Also keep in mind the nature of the steel in your knife and how you are using it. Pure carbon steels (think white steel, 1095, etc.) will dull in a way that feels slippery on the skin of some vegetables very quickly often after 1-2 shifts for me. More alloyed steels like Blue steels, 1.2519, etc. will dull in a different way leaving new larger teeth as the edge degrades.

When I want to squeak out a little more toothiness and life from a simple carbon steel I will often finish one side of the knife on 800 grit and then the other side with 2k,3k, or 4K. This gives a little bit more refined cutting feel and longer lives tooth than if you were to sharpen on 1k only
 
Even with really hard white steel that usually gets above average edge retention, after dicing a few tomatoes, you can really feel that edge start to go smooth from the acid. Low grits and hybrid edges definitely help, but only to a point.

Sharpening/stropping on diamond really seems to help, that bite from diamond plates/stones or spray is really well suited for tomatoes.

But steel type really makes a difference in this scenario. Most good quality stainless/semi stainless steels will work, but I really like SLD for this. The edge feels jagged and uneven, but in a good way. You can feel it when you test your edge on paper towel and it never seems to be too dull to cut a tomato. R2 is good too and has better overall edge retention, but SLD is a little toothier when sharpened at the same grit. SLD sharpened on diamond gives you enough bite for a relatively long time without needing to refresh the edge.
 
My rule of thumb is to sharpen when a knife will not cut a tomato well. I grow a large tomato garden and I cut hundreds of tomatoes every summer.

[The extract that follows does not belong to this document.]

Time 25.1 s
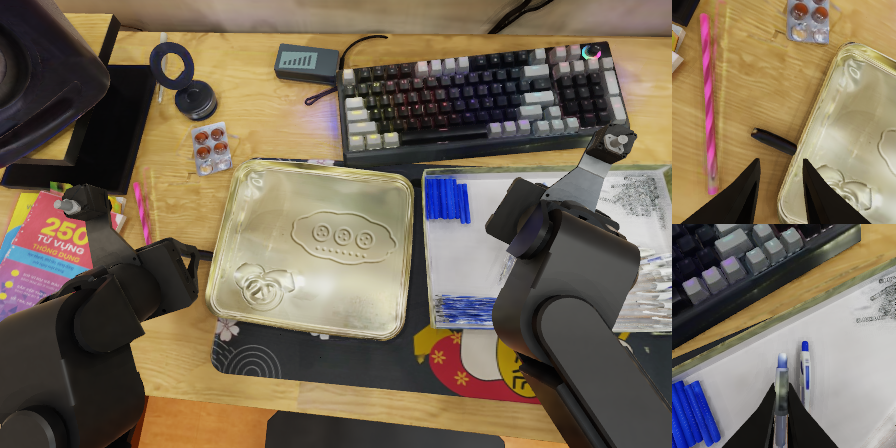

I have no problem using German stainless steel like Henckels and Wusthof knives.
 
Off the stone, my knives is sharp and can slice through tomato skins no problem. However after a few uses, it seems to lose this bite and will glide off tomato skin. It is still plenty sharp for cutting onion,s carrots and the like but it will struggles with anything with a waxy skin. I notice this most with my white steel knives, where sharpness outlast the bite.

Are there good ways to prolong the longevity of these microscopic "teeth" without going back to the stone? Do I need to strop more, sharpen at lower grit, or maybe I need to choose a better steel?
What grit are you finishing at?
 
My rule of thumb is to sharpen when a knife will not cut a tomato well. I grow a large tomato garden and I cut hundreds of tomatoes every summer.

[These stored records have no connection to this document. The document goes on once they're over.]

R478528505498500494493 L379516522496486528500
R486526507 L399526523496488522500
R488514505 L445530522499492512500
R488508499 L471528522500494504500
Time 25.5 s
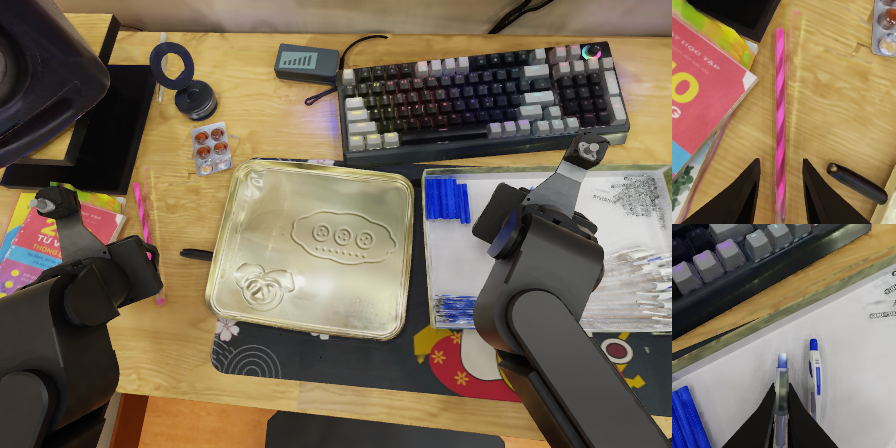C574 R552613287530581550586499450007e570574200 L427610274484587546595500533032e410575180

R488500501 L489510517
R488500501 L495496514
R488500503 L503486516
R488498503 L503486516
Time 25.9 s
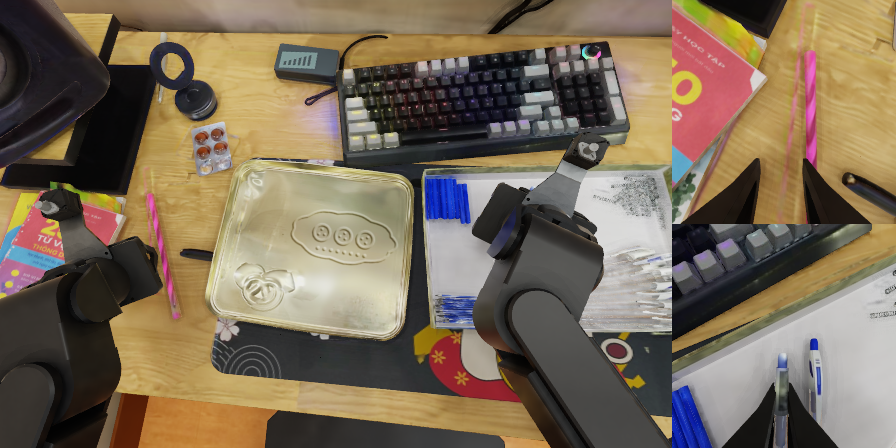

I have no problem using German stainless steel like Henckels and Wusthof knives.
Does that mean that your knives become blunt over winter when you don't have any tomatos to cut?

😉😄
 
Thanks for everyone's input, lots of good knowledge here. We eat a ton of salsas at home so the knife goes through lots of tomatoes, onions, peppers and lemons. Guess all that acid is not doing any favors for the toothiness.

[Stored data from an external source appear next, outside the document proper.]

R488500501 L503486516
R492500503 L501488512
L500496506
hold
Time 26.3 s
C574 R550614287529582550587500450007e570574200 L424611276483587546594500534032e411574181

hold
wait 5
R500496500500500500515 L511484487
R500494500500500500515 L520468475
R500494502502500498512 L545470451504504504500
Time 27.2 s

The point about steel type is interesting also. I am glad my gut feel about white steel is validated. I like white steel and how they get screaming sharp and after reading knifesteelnerd's articles I tend to favor steel with less alloy/smaller carbides. But hadn't considered impact of that on toothiness. I have a SLD Konosuke laying around, maybe it's time to break that out.

So far I am hearing:
- Learn to deburr better, maybe finish on lower grit stone
- raise burr on lower grit and de burr on finishing stone
- Strop knife on micron sprayed leather. Any spray recommendations? my strop is bare leather.
- Buy blue super knife (I really like this one ;) )
 
From my own kitchen: full stainless gives leaps and bounds better tooth-retention in acidic foods. I’ve had great luck with R2 for my one-and-only petty that sees a lot of fruit and acid work. I find my R2 is tricky to deburr really cleanly, but really shines when you get it right. I think any other stainless will still survive better than AS.

2000 sounds like a lovely grit. I don’t think enough people have fallen in love with this range for kitchen use. If you’ve never tried the JKI 2k stone, put it on your hanukkah wish list. It’s an absolute tooth monster, and very consistent, fast cutting. So far it is my gold standard for “how much tooth can a stone make”. The JKI 4k is #2. So far nothing can touch these. That said, my waterstone experience is a bit limited, but I picked these up from recommendations on here after people did some hunting around and pinned these to the top of their list.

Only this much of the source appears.